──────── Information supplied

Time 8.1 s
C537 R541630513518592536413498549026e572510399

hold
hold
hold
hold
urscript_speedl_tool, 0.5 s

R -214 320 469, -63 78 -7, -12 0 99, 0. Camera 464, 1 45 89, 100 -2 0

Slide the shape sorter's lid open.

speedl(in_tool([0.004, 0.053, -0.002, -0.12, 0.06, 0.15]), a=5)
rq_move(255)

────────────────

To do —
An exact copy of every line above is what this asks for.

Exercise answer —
Time 8.1 s
C537 R541630513518592536413498549026e572510399

hold
hold
hold
hold
urscript_speedl_tool, 0.5 s

R -214 320 469, -63 78 -7, -12 0 99, 0. Camera 464, 1 45 89, 100 -2 0

Slide the shape sorter's lid open.

speedl(in_tool([0.004, 0.053, -0.002, -0.12, 0.06, 0.15]), a=5)
rq_move(255)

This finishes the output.